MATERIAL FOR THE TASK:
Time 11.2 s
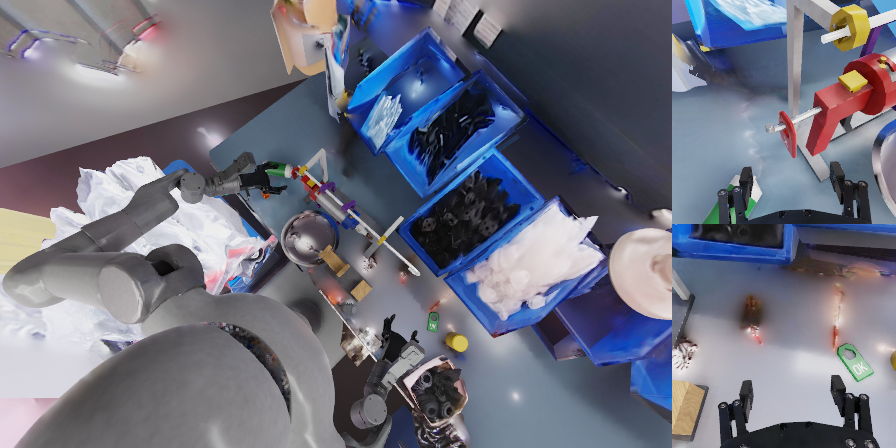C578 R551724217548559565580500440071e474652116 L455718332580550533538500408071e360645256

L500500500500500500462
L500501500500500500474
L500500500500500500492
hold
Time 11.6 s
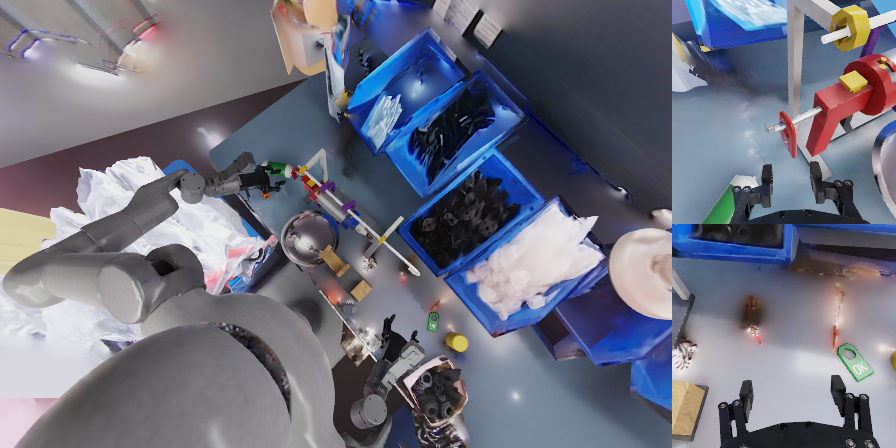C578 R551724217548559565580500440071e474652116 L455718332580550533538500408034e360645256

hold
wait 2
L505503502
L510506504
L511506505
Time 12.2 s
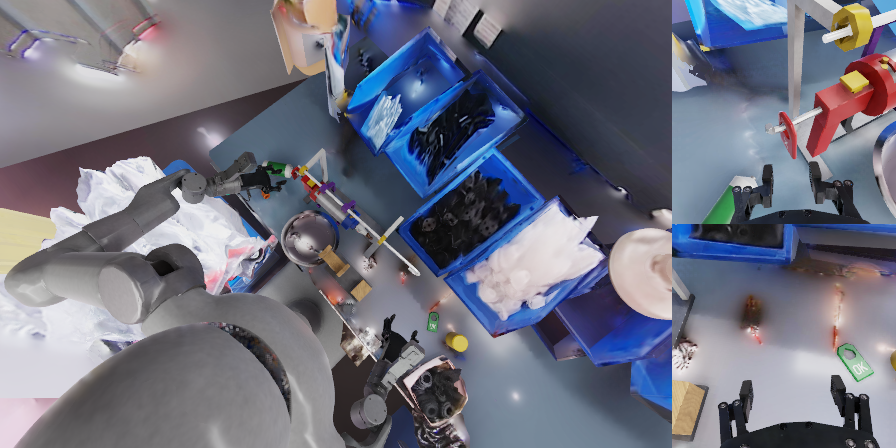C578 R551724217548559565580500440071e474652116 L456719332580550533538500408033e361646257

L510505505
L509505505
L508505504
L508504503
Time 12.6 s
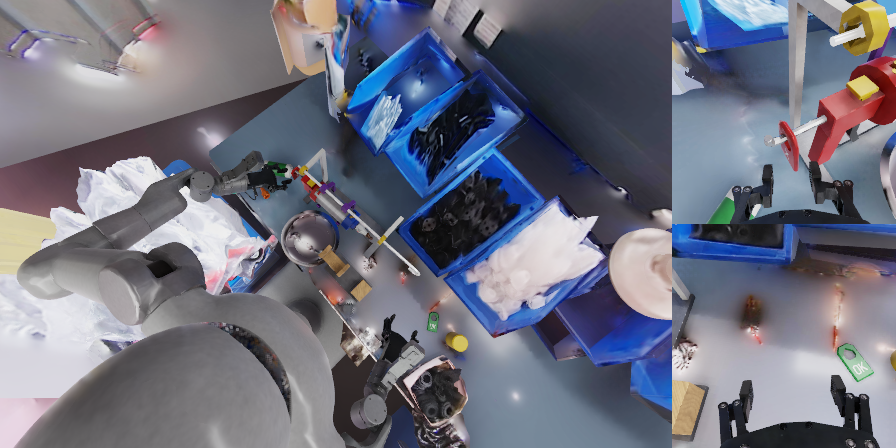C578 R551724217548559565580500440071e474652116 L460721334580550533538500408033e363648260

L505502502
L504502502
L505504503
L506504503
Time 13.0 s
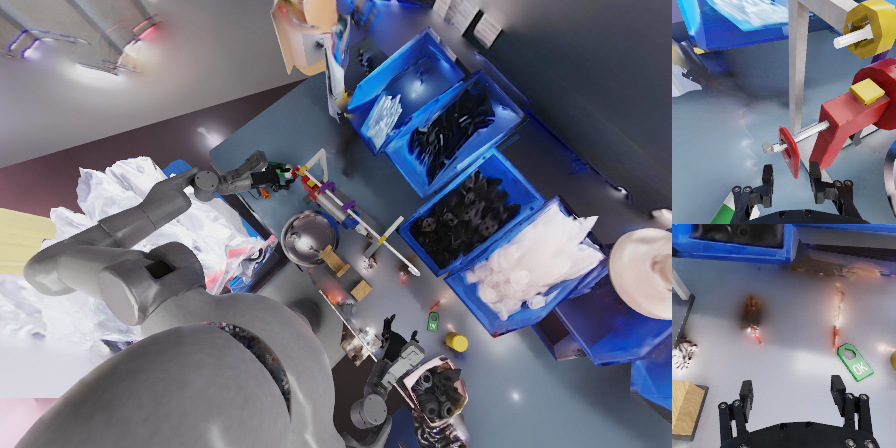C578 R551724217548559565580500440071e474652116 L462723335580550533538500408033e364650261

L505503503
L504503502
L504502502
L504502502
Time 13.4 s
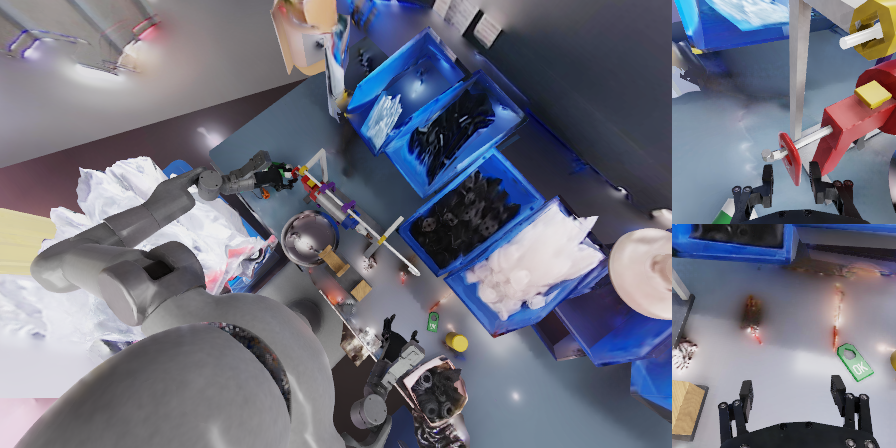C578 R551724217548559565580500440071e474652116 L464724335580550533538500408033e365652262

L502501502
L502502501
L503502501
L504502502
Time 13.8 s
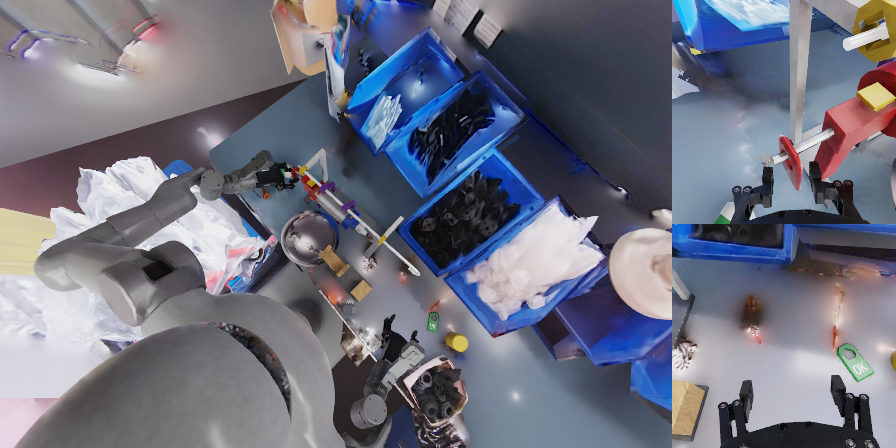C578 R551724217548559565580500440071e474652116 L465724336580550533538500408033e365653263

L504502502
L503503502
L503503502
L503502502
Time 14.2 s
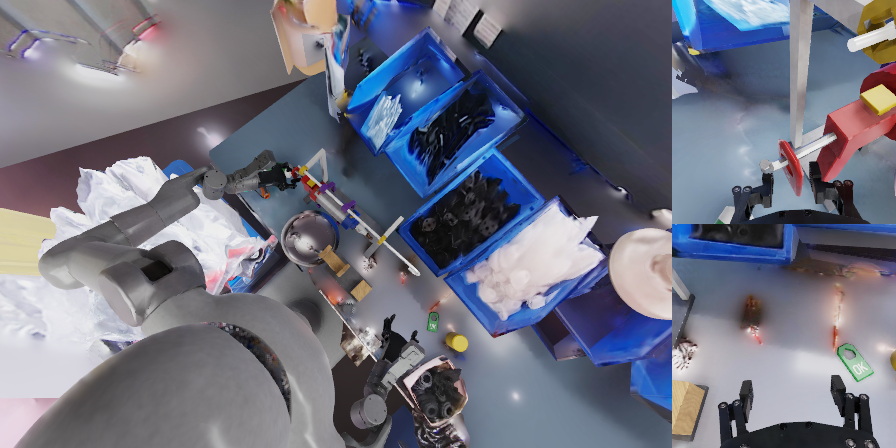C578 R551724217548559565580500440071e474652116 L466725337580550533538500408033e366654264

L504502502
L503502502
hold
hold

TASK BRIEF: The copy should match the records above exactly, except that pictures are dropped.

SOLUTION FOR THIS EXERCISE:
Time 11.2 s
C578 R551724217548559565580500440071e474652116 L455718332580550533538500408071e360645256

L500500500500500500462
L500501500500500500474
L500500500500500500492
hold
Time 11.6 s
C578 R551724217548559565580500440071e474652116 L455718332580550533538500408034e360645256

hold
wait 2
L505503502
L510506504
L511506505
Time 12.2 s
C578 R551724217548559565580500440071e474652116 L456719332580550533538500408033e361646257

L510505505
L509505505
L508505504
L508504503
Time 12.6 s
C578 R551724217548559565580500440071e474652116 L460721334580550533538500408033e363648260

L505502502
L504502502
L505504503
L506504503
Time 13.0 s
C578 R551724217548559565580500440071e474652116 L462723335580550533538500408033e364650261

L505503503
L504503502
L504502502
L504502502
Time 13.4 s
C578 R551724217548559565580500440071e474652116 L464724335580550533538500408033e365652262

L502501502
L502502501
L503502501
L504502502
Time 13.8 s
C578 R551724217548559565580500440071e474652116 L465724336580550533538500408033e365653263

L504502502
L503503502
L503503502
L503502502
Time 14.2 s
C578 R551724217548559565580500440071e474652116 L466725337580550533538500408033e366654264

L504502502
L503502502
hold
hold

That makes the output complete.